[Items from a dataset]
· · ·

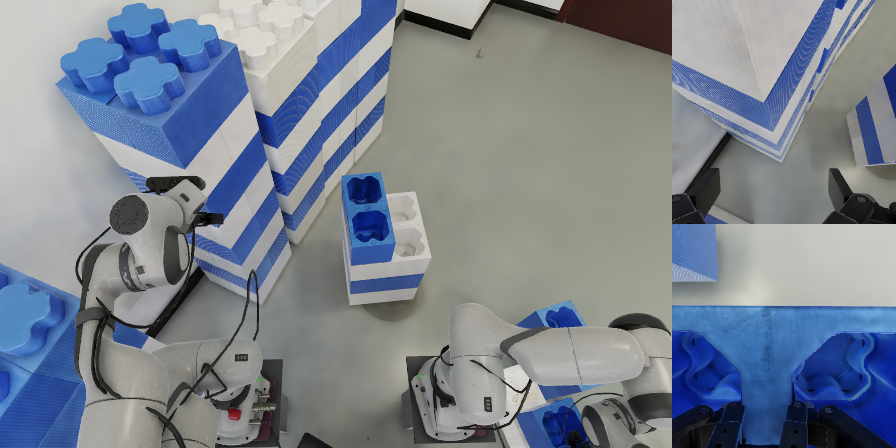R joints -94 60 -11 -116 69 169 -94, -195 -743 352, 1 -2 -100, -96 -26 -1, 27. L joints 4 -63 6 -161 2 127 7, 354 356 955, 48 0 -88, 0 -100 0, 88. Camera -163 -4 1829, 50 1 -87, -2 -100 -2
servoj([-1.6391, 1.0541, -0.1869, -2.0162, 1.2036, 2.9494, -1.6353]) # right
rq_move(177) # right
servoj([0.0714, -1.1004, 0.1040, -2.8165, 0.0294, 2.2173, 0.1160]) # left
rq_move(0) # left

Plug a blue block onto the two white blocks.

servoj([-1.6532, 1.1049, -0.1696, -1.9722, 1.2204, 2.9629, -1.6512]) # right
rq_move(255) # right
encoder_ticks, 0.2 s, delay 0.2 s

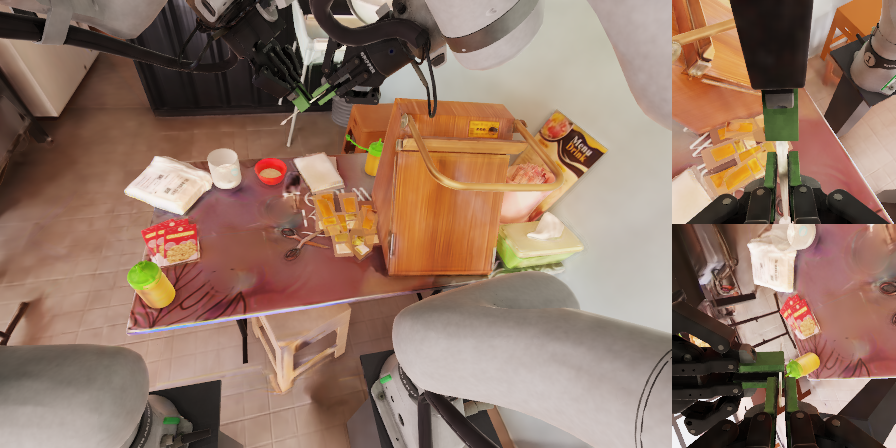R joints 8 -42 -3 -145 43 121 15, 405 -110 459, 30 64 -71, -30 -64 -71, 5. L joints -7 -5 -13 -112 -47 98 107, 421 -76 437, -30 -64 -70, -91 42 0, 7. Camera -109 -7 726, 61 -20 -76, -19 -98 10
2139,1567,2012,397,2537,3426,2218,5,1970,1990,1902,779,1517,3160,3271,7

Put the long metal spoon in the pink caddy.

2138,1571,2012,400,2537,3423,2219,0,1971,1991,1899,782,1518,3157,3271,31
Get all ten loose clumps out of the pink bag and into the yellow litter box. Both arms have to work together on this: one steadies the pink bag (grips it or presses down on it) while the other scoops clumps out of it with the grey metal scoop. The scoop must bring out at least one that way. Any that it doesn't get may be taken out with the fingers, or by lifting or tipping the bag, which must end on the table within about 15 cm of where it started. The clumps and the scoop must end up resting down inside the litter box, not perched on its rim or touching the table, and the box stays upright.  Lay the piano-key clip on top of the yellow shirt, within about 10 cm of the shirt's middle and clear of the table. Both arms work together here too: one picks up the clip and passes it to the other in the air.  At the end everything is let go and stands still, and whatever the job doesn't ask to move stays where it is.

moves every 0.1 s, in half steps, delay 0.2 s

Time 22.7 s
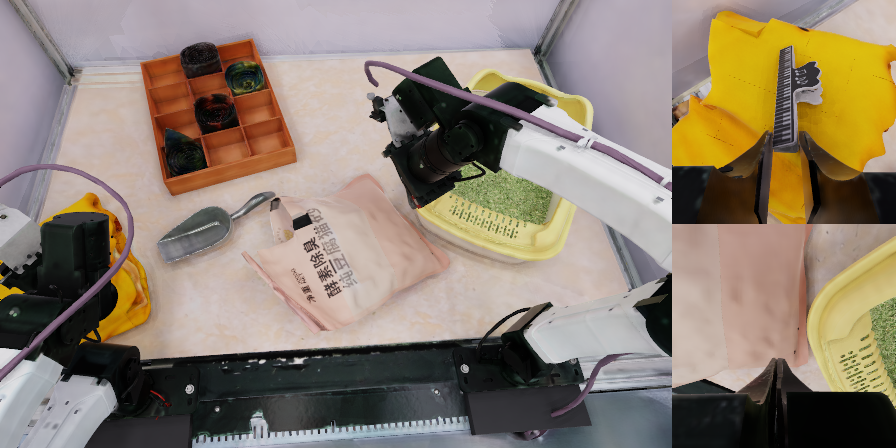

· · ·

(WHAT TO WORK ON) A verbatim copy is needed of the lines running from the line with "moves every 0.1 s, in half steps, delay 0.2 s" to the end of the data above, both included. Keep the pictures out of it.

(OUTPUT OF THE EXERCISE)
moves every 0.1 s, in half steps, delay 0.2 s

Time 22.7 s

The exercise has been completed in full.